Hello.

Robert Elz wrote in
 <[email protected]>:
 |    Date:        Thu, 30 Jul 2020 15:53:53 +0200
 |    From:        Steffen Nurpmeso <[email protected]>
 |    Message-ID:  <20200730135353.qwslp%[email protected]>
 |
 || The problem being that what is in the wild does not work out for
 || many languages.
 |
 |I admit to not knowing a lot of the internationalisation issues,
 |or of unicode, but I don't understand this at all.
 |
 |The quoting mechanisms in the shell provide a means to create
 |specific bit patterns to assign to variables, pass as parameters
 |to programs, etc.   I don't see that the mechanism by which they're
 |encoded in the sh language should matter all that much, the same
 |thing could be read from a file instead ( var=$(cat file) ) in which
 |case the shell spec has no control over the bit patterns at all.
 |
 |Of course the quoting mechanisms make a difference to the ease of
 |use for the sh programmer, but that's an entirely different issue.

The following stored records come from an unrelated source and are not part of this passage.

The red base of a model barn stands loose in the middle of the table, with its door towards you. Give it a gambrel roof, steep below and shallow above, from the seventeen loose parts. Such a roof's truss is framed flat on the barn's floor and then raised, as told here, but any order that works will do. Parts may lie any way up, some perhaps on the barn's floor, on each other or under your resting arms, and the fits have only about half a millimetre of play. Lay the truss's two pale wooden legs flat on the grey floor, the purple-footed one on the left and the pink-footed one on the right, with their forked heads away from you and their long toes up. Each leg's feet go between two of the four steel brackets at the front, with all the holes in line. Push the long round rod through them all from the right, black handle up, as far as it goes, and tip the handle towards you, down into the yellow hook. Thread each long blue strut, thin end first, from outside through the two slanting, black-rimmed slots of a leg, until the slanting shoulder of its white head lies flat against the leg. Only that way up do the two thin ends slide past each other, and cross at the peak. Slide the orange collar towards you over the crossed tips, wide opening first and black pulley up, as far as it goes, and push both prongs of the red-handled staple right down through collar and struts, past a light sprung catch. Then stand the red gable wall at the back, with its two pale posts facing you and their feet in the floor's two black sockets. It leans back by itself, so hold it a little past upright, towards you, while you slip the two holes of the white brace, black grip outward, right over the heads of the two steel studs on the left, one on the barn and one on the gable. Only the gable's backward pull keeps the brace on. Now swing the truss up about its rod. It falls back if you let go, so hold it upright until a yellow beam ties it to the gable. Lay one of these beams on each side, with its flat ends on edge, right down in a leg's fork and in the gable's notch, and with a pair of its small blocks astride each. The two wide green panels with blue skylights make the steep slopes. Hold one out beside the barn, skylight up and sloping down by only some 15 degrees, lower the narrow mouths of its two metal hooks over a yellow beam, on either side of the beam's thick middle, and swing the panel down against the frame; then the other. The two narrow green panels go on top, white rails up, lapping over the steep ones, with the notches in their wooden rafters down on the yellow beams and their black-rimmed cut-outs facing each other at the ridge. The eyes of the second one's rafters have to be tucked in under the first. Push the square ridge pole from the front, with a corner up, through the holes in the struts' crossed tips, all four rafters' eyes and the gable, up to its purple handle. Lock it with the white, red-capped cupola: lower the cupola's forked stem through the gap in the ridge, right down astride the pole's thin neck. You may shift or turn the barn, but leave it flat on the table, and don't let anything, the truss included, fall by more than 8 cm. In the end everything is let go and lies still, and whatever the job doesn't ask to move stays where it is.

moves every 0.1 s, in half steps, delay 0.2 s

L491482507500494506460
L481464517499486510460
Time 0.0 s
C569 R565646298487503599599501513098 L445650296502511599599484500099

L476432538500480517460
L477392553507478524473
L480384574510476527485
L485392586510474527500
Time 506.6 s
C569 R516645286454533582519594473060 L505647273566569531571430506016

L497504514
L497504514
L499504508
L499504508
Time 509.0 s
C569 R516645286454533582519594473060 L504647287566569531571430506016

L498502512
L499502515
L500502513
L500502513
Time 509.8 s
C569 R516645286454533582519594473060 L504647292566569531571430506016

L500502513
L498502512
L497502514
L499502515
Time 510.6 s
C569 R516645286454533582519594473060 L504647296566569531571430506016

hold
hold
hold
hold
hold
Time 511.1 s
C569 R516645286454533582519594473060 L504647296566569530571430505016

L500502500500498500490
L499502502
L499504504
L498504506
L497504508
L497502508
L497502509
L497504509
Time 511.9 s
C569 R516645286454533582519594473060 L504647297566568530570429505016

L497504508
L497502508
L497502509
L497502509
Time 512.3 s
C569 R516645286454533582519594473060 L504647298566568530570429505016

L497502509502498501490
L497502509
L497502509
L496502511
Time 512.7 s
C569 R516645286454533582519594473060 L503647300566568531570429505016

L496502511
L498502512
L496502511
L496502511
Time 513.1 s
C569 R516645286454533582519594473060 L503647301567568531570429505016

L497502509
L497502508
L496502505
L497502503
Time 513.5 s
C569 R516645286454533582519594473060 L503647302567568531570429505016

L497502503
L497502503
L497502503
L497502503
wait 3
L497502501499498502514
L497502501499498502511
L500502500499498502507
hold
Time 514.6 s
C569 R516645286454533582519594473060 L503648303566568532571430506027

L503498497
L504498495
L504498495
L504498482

No, no.  Ah, i had to reread the bug report know.  But i am being
misunderstood.

 || The in-use shell quote pattern consisting of small, isolated parts
 || which depend on which kind of escaping and expanding is necessary
 || just does not work out for many languages.
 |
 |Can you give an example of something which cannot be done (assuming
 |$'' as currently intended to be specified)?   Note: not an example of
 |someone using the mechanisms to do the wrong thing - there are zillions
 |of ways to write bad code, but an example of something which cannot be
 |done correctly as specified.   Then we'll see if that really matters.
 |
 ||   ? echo Don"'"t you worry$'\x21' The sun shines on us. $'\u263A'
 ||
 || The latter is what i mean.  There are many languages on this world
 || where these \u expansions do not work out that way, but where the
 || "entire sentence must be interpreted as a unity" in order to get
 || the iconv(3) conversation to nl_langinfo(CODESET) correctly, aka
 || the way it is _desired_.
 |
 |Surely this depends upon how the shell works - if the shell is attempting
 |to convert just the \u escape into some other codeset, I can see your \
 |point,
 |but it doesn't need to work like that - it can work internally in 10646
 |code points (whether encoded in 16 or 32 bit values, or as UTF-8), and
 |only convert to the desired charset when actually used (that is, when
 |about to run "echo" at which point the entire string is available.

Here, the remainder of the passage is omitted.